沒走幾步,迪倫就聽到不遠處的腳步。聖騎士長居然跟着他出來了。
這個認知令迪倫費解。他下了樓,給自己加好屏障才進入庭院。後面的男人亦步亦趨。然而,迪倫沒有用屏障籠罩對方,只是繼續忽略對方的存在,穿過庭院來到了小廚房。
進門後的第一件事,就是狀似無意地踢了門一腳,接着反手把門鎖上。在小廚房裏,迪倫慢慢将餐盒洗淨,做了一遍衛生,才重新開門打算出去。他料定聖騎士長此刻必然已經離去了。
結果,事實恰好相反。
聖騎士長仍然站在門外,麻木地淋着雨。看見他出來的時候,聖騎士長的眼神動了動,似乎想說些什麽,出口的卻是一連串咳嗽。
「咳咳……咳咳……」
迪倫的眼睛瞬間睜大了,「長官,你生病了?」
肯定是淋了半天雨的緣故。神啊,他還故意在廚房裏磨磨蹭蹭!
一股後悔的情緒油然而生。迪倫手忙腳亂地調用起能量,給聖騎士長加了層巨大的屏障。剎那間,雨水開始生硬地轉換路線,順着橢圓形的透明穹罩滑落到地上。

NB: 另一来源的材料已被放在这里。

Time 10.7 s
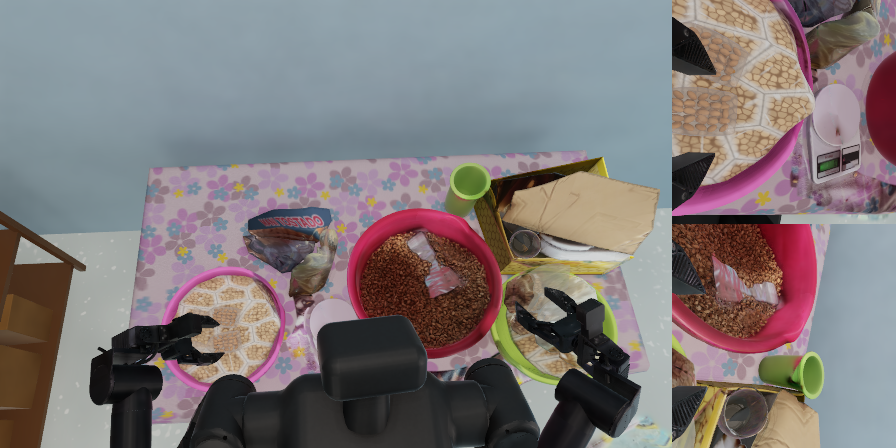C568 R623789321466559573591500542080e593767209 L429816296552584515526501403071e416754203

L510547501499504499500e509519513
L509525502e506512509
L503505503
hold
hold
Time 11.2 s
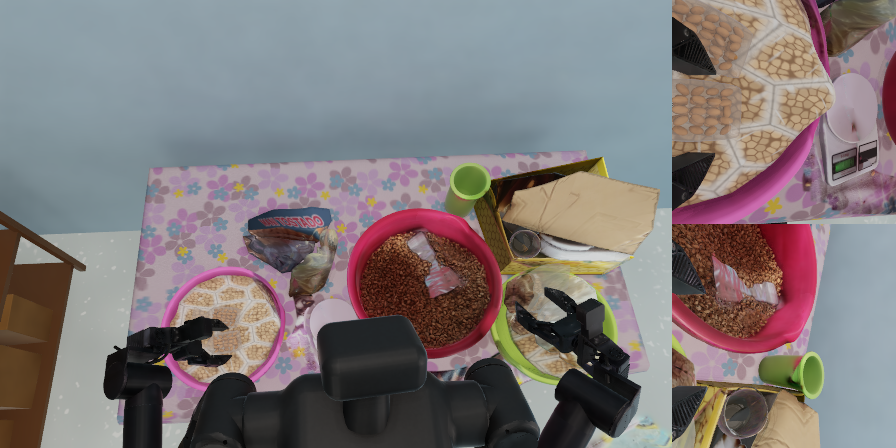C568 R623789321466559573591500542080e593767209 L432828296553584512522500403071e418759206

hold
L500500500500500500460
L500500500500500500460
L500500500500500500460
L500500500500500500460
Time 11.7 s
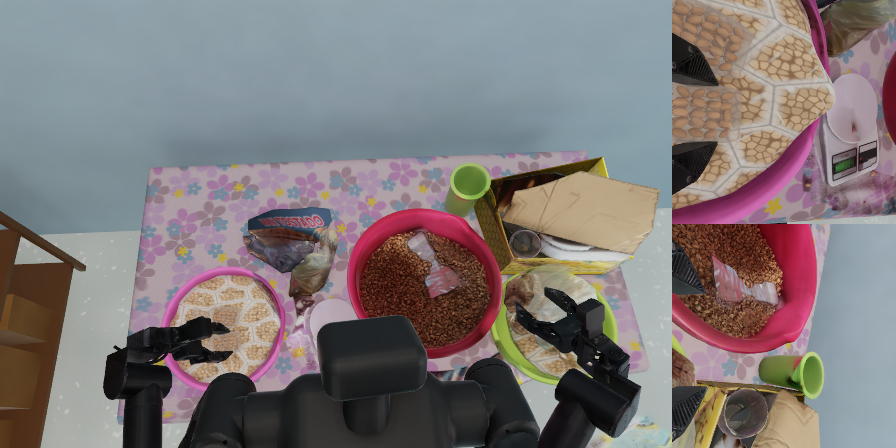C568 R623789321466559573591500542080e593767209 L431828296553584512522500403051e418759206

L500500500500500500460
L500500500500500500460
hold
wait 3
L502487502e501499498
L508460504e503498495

對面的男人好不容易咳完了,面色都開始泛紅,「不是……」聖騎士長又咳了一聲,半啞着嗓子說,「剛才不小心被口水嗆到了。」
「……」
好吧。
不管怎麽說,再這樣下去,感冒是不可避免的。
迪倫推了聖騎士長一把,「快回去洗澡,別跟着我了。」
就連迪倫自己都沒有意識到,他的語氣欠缺了尊敬的意味。
「不。」面前的男人回答,帶着濃濃的鼻音。
雨仍在大聲地下着,落到透明的屏障上,彈成一地水花。
迪倫眯起眼睛打量男人,總覺得哪裏不對勁。
聖騎士長閣下的臉蛋未免太紅了。
紅得像一個醉漢。
聯想到之前的酒精,迪倫有所領悟。現在這家夥的神智多半已經不太清醒了。
「你必須回去洗澡,把濕衣服換掉。」迪倫堅持說,「不然你真的會生病。」
聖騎士長看着他,沒吭聲,只是吸了吸鼻子。
迪倫回視對方,心裏莫名升起一個念頭。
真像只被淋得可憐兮兮的小狗啊……
不過若論體型的話,應該是只大狗。
迪倫暗笑一聲,擡臂挽住了聖騎士長。
「走吧。」
作者有話要說: 20180513發。